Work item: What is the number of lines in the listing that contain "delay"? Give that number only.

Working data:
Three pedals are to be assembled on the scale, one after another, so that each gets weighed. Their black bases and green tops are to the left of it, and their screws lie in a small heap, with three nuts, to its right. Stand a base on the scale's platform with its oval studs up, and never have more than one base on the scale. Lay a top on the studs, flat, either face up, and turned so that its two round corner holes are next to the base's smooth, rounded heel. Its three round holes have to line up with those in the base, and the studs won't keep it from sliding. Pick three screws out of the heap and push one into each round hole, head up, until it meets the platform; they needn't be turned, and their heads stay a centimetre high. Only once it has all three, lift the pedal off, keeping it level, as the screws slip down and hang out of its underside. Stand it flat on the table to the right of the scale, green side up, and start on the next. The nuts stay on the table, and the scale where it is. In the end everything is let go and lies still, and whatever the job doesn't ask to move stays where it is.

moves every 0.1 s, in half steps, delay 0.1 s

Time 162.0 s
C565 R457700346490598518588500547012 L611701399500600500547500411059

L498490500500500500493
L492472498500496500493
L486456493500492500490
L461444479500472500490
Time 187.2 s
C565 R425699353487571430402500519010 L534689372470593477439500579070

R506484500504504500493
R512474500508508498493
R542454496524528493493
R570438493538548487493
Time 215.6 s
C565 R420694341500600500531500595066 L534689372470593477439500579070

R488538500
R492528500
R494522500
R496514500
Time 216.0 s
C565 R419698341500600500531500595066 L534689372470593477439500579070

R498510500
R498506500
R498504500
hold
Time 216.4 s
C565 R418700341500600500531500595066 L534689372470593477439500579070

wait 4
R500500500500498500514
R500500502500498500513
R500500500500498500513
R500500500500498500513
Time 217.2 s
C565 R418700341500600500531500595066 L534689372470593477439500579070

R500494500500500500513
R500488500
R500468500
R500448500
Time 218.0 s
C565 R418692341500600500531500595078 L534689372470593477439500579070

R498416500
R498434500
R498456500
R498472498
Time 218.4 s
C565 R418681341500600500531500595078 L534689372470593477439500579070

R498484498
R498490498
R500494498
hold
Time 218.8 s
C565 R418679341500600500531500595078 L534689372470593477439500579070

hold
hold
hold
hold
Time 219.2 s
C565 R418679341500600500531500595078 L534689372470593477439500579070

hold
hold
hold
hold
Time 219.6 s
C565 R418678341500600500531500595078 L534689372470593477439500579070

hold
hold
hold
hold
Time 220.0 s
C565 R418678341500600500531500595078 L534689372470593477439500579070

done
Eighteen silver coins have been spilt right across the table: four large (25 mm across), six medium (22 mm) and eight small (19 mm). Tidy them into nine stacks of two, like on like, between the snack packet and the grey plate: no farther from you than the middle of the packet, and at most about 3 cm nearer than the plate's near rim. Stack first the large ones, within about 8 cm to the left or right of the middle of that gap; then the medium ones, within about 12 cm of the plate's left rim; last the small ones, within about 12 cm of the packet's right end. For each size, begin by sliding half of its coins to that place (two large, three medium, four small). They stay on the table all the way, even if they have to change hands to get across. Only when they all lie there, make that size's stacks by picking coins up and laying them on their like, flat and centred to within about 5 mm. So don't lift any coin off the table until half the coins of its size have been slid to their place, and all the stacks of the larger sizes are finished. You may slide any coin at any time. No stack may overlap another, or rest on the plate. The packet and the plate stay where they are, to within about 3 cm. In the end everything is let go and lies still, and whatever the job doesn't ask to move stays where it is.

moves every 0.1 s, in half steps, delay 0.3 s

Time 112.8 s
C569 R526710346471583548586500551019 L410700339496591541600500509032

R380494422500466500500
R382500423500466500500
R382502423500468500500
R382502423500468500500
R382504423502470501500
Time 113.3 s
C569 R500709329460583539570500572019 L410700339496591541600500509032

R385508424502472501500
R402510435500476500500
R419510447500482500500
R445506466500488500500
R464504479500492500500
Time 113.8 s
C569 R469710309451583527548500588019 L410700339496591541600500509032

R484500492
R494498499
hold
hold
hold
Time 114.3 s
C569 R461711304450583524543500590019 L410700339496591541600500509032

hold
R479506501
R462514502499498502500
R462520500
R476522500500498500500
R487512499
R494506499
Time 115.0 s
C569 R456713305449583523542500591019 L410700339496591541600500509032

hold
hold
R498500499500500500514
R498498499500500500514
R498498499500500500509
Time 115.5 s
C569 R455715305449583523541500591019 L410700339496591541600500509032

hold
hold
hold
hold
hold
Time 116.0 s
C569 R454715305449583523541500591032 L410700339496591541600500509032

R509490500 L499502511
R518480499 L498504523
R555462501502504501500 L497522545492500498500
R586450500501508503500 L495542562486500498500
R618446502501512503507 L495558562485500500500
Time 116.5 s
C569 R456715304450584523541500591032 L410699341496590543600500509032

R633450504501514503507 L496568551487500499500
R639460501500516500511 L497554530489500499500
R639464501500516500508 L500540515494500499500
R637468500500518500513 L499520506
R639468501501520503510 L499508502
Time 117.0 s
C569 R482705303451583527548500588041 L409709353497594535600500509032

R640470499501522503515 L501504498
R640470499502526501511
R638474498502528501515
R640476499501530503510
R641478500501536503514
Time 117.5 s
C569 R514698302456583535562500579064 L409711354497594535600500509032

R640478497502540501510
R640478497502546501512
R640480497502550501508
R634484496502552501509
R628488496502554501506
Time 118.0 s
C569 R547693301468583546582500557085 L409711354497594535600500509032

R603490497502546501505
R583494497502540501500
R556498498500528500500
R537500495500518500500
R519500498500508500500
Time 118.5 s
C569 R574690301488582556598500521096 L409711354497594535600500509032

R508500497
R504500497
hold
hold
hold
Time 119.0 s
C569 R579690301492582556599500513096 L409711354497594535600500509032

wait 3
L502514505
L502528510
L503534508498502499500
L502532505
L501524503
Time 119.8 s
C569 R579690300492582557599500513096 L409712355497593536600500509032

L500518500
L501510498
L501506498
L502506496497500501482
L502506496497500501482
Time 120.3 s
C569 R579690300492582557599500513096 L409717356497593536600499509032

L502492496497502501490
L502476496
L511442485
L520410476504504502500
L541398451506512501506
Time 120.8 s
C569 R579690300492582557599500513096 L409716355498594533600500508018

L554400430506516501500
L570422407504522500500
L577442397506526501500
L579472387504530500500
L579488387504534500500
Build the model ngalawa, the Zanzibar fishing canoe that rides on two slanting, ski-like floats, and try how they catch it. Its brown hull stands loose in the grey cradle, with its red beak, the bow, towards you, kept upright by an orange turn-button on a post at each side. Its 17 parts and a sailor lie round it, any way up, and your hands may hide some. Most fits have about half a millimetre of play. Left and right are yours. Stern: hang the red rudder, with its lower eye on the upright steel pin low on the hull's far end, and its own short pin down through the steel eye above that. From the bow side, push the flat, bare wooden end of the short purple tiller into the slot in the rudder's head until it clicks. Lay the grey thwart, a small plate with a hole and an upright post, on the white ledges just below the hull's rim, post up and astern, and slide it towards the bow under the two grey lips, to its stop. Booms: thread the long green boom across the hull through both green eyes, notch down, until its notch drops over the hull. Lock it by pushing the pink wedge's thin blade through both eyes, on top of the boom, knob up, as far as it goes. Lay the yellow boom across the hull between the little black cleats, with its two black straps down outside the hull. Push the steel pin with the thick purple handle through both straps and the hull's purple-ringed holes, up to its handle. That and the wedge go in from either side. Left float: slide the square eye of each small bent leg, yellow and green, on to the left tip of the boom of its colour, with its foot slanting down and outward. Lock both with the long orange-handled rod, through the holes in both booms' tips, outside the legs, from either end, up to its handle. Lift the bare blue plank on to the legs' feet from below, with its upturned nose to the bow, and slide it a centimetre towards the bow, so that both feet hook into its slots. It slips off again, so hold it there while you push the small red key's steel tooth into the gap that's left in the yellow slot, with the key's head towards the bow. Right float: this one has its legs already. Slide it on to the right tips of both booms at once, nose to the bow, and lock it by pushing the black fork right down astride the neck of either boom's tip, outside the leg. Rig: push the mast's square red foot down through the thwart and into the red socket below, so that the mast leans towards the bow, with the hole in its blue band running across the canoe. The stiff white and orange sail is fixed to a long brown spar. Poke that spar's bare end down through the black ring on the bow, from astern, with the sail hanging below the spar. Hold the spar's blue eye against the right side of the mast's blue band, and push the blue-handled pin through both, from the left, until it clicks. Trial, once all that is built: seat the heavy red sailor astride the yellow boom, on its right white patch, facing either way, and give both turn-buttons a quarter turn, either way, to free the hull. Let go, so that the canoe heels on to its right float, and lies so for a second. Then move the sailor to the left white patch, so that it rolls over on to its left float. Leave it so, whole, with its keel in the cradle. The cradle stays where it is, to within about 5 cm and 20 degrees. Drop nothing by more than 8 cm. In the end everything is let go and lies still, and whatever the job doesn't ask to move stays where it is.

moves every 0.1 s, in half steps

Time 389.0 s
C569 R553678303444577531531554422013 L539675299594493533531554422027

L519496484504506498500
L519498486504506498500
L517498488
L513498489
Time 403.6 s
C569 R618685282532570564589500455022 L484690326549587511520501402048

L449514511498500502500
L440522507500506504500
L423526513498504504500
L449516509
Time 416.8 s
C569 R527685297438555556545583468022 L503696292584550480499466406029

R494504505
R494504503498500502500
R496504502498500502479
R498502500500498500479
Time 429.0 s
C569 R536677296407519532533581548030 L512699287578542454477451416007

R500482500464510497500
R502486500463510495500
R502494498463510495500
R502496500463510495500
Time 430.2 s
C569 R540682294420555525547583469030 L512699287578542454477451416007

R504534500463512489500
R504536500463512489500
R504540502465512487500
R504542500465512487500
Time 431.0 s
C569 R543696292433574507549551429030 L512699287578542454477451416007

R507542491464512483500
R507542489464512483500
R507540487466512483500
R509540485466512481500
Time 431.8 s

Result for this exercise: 2